Roger Scruton, an English philosopher, has recently published a book formed from the Gifford Lectures he gave at St Andrews University, Scotland, in 2010. He adresses the question of the existence of God in what I think is a highly pertinent way - the posited absence of God being not a triumph of humanity but rather modern man's most tragic crisis of meaning... a meta-crisis! He explores what most people admit to be a gradual destruction of man in our society and argues that this is, through being a destruction of man, also a gradual loss of our natural discovery of God.
"Roger Scruton explores the place of God in a disenchanted world. His argument is a response to the atheist culture that is now growing around us, and also a defence of human uniqueness. He rebuts the claim there is no meaning or purpose in the natural world, and argues that the sacred and the transcendental are “real presences”, through which human beings come to know themselves and to find both their freedom and their redemption.

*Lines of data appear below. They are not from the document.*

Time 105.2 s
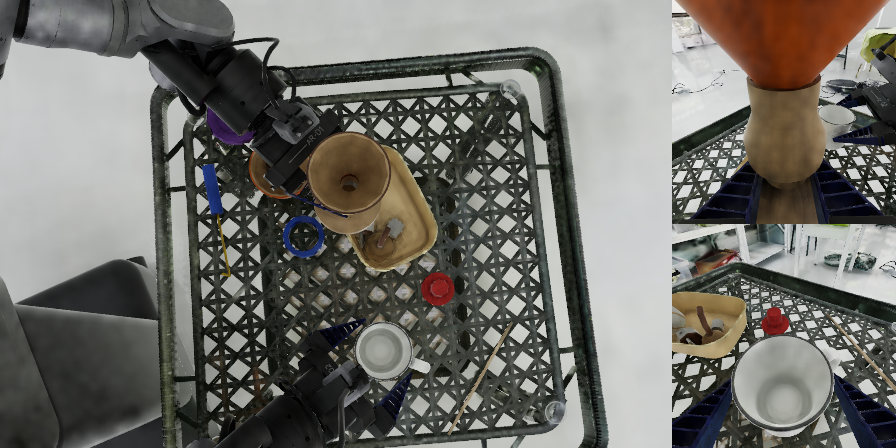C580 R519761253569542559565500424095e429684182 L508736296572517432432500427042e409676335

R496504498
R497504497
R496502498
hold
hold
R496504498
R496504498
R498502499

In the human face we find a paradigm of meaning. And from this experience, Scruton argues, we both construct the face of the world, and adress the face of God. We find in the face both the proof of our freedom and the mark of self-conciousness. One of the motivations of the atheist culture is to escape from the eye of judgement. You escape from the eye of judgement by blotting out the face: and this, Scruton argues, is the most disturbing aspect of the times in which we live. In his wide-ranging argument Scruton explains the growing sense of destruction that we feel, as the habits of pleasure seeking and consumerism deface the world. His book defends a consecrated world against the habit of deconsecration, and offers a vision of the religious way of life in a time of trial."